I have been working on retrieving all records from a OAI-PHM repository from various research institutions using the api function in Sickle program in Python. I have written a code that performs a consecutive harvesting that iterates over the records of the repository and saves the records as an XML-file as well as into a SQL-data.
However for some reason I am unable to retrieve all the records in the repository - there are missing records particularly between the years 2017-2020. If I perform a selective harvesting by date using the "from parameter" in the Sickle program I am able to retrieve some additional records, but not all of them.
I suspect the issue is due to the fact that some of the records in the OAI repository are empty and that Sickle stops harvesting records when encountering a record that contains no information.
I have set the optional parameter "ignore_deleted" to True in the code in order to skip deleted records.
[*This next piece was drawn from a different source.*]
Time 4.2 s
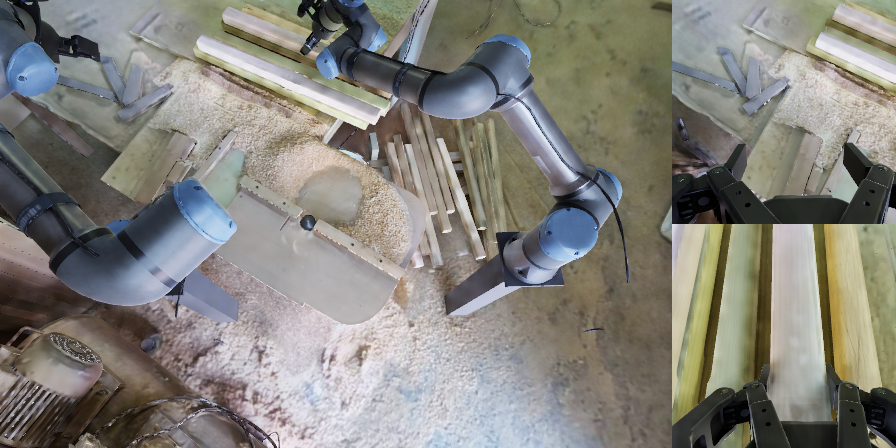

However I am unsure if its possible to add an additional parameter that skips a record that is empty?
Below is an excerpt of the code that specifies the consecutive harvesting of the OAI repository.
import datetime
from sickle import Sickle
api_list = [ \
"https://pure.itu.dk/ws/oai", \
]
date="2020-08.01"
last_retrieval="1950.01.01"
for api in api_list:
institution = ""
institution = inst_institution(api)
record_total=0
sickle = Sickle(api)
harvest_id = uuid.uuid4() # generating a random ID for the record.
recs = sickle.ListRecords(**{'metadataPrefix': 'ddf-mxd', 'from': last_retrieval, 'until': date},ignore_deleted=True)
headers = sickle.ListIdentifiers(**{'metadataPrefix': 'ddf-mxd', 'from': last_retrieval, 'until': date},ignore_deleted=True)
for header in headers:
record_total = record_total + 1
try:
r=recs.next()